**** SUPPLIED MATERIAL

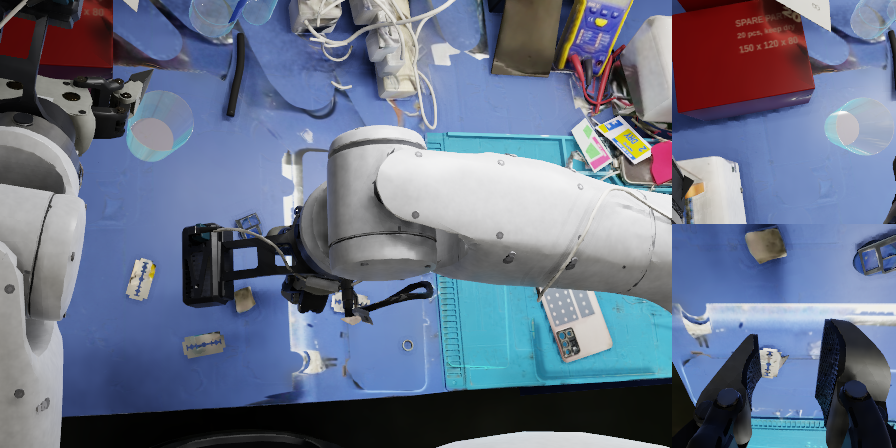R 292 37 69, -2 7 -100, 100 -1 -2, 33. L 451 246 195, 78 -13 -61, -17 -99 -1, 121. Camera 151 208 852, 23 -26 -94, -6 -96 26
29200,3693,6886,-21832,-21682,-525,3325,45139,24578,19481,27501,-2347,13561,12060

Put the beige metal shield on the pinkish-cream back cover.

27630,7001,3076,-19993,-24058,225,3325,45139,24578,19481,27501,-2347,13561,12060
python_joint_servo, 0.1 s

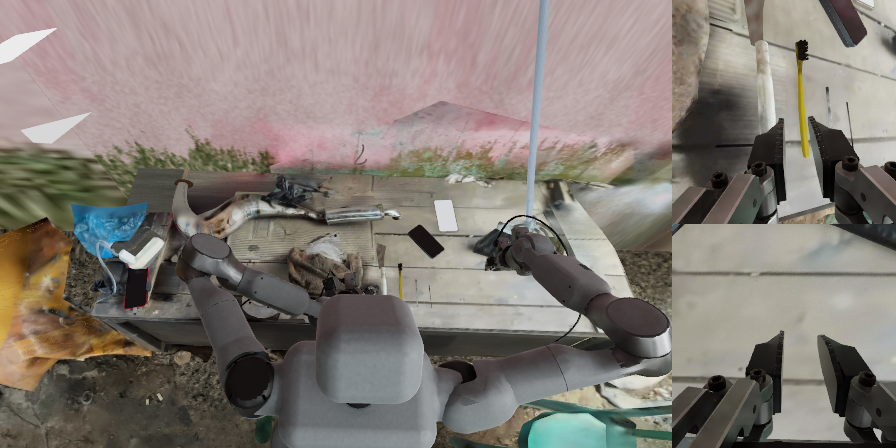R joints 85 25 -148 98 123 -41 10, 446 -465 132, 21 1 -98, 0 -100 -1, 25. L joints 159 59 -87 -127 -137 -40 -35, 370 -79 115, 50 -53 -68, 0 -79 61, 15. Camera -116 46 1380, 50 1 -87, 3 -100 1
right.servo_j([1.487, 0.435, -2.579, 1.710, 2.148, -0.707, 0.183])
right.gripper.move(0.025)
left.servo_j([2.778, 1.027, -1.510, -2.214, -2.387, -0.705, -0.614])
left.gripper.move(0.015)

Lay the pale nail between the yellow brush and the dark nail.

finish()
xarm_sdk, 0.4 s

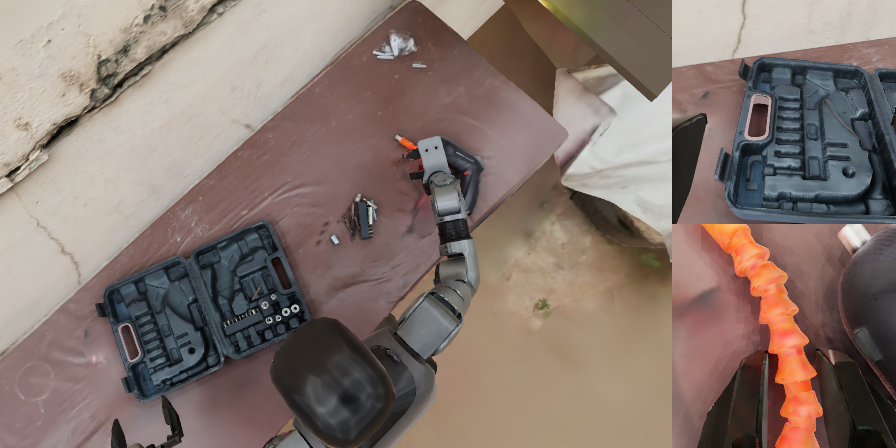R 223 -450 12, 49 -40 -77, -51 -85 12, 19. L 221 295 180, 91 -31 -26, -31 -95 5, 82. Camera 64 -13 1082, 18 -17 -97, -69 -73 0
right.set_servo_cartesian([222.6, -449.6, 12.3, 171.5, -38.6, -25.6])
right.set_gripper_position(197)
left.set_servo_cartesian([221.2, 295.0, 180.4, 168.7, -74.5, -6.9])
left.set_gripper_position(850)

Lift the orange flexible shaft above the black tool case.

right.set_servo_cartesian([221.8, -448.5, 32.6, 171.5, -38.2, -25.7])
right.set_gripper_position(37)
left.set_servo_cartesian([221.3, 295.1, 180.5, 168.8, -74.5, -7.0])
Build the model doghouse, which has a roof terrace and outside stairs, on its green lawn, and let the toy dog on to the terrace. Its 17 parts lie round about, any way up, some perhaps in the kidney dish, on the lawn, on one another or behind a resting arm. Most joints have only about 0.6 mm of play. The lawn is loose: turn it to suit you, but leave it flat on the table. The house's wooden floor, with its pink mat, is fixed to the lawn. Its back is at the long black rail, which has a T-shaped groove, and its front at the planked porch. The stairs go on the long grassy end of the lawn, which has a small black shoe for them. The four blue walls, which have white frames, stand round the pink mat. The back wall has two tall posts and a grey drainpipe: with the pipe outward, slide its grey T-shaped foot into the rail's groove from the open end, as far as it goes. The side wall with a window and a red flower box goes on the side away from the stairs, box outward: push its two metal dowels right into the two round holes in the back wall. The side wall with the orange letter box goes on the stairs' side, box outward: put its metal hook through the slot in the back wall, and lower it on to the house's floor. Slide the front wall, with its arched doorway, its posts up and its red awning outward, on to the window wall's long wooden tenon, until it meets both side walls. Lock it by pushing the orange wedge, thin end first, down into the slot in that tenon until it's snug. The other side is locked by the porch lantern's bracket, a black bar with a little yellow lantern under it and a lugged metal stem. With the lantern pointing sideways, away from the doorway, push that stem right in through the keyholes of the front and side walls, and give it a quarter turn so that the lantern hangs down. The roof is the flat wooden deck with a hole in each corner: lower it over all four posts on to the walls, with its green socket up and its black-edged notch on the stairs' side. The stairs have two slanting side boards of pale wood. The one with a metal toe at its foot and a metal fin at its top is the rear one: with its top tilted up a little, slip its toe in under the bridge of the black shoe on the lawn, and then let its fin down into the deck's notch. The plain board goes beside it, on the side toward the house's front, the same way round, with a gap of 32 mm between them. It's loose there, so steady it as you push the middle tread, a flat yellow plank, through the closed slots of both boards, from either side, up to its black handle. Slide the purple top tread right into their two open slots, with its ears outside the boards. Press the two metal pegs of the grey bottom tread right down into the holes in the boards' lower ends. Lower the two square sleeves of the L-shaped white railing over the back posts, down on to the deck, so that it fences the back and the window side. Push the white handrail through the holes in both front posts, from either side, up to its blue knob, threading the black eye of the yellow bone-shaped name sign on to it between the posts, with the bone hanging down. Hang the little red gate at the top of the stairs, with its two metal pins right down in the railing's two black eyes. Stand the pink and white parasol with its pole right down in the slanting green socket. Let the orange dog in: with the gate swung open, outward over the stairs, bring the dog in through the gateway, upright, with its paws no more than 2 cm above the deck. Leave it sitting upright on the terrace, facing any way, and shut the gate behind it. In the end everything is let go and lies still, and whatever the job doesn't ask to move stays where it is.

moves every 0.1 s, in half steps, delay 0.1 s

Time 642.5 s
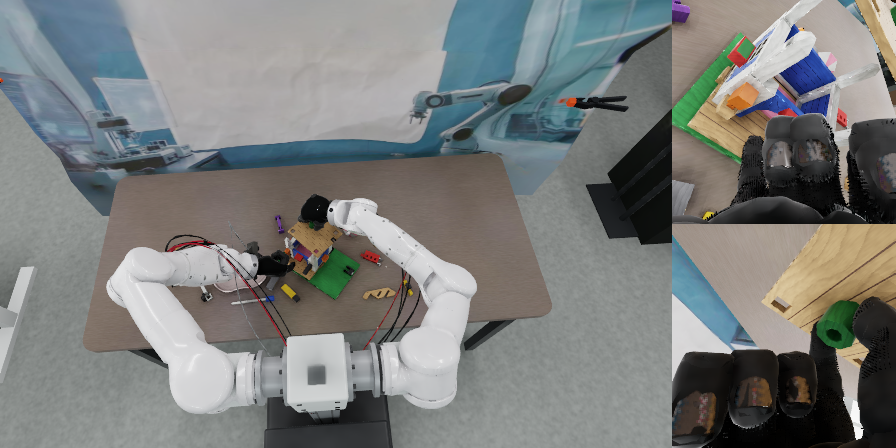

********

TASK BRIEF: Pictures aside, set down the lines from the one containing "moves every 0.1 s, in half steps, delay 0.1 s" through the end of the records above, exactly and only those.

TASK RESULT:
moves every 0.1 s, in half steps, delay 0.1 s

Time 642.5 s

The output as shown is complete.